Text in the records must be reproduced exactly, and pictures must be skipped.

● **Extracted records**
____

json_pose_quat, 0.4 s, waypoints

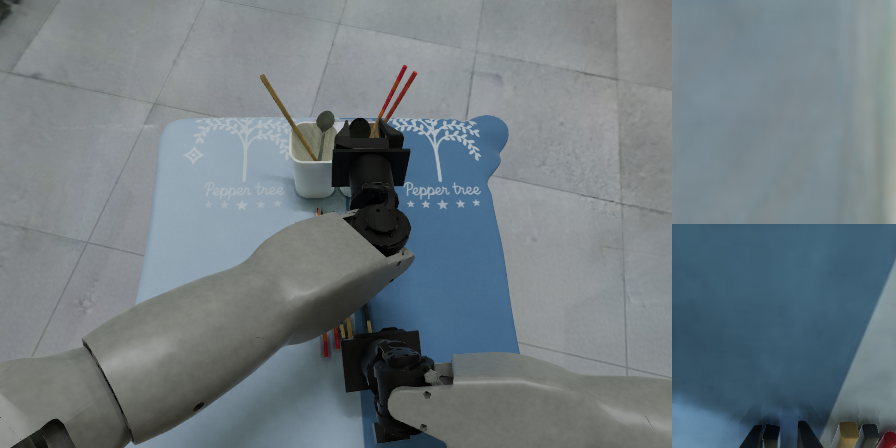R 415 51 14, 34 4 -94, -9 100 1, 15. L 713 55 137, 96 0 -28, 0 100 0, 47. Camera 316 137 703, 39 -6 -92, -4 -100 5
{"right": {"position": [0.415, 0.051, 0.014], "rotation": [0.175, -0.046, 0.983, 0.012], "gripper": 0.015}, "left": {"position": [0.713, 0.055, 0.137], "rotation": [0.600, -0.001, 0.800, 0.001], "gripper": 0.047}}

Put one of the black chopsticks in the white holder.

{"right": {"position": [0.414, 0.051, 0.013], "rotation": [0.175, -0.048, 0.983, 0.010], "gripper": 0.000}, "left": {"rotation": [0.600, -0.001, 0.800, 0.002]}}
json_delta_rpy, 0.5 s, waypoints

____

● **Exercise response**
json_pose_quat, 0.4 s, waypoints

R 415 51 14, 34 4 -94, -9 100 1, 15. L 713 55 137, 96 0 -28, 0 100 0, 47. Camera 316 137 703, 39 -6 -92, -4 -100 5
{"right": {"position": [0.415, 0.051, 0.014], "rotation": [0.175, -0.046, 0.983, 0.012], "gripper": 0.015}, "left": {"position": [0.713, 0.055, 0.137], "rotation": [0.600, -0.001, 0.800, 0.001], "gripper": 0.047}}

Put one of the black chopsticks in the white holder.

{"right": {"position": [0.414, 0.051, 0.013], "rotation": [0.175, -0.048, 0.983, 0.010], "gripper": 0.000}, "left": {"rotation": [0.600, -0.001, 0.800, 0.002]}}
json_delta_rpy, 0.5 s, waypoints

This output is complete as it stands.